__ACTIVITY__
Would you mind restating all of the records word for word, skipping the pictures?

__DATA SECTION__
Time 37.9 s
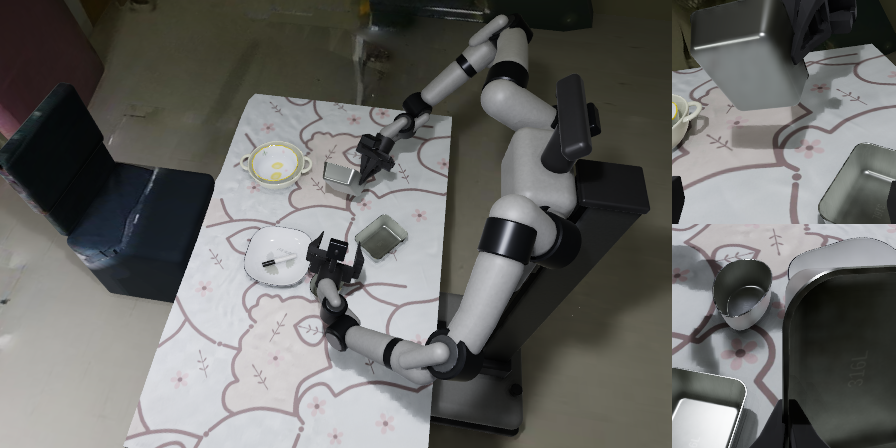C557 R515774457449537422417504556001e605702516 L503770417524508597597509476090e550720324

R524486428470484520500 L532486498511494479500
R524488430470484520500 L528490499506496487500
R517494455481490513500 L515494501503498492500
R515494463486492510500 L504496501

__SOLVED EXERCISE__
Time 37.9 s
C557 R515774457449537422417504556001e605702516 L503770417524508597597509476090e550720324

R524486428470484520500 L532486498511494479500
R524488430470484520500 L528490499506496487500
R517494455481490513500 L515494501503498492500
R515494463486492510500 L504496501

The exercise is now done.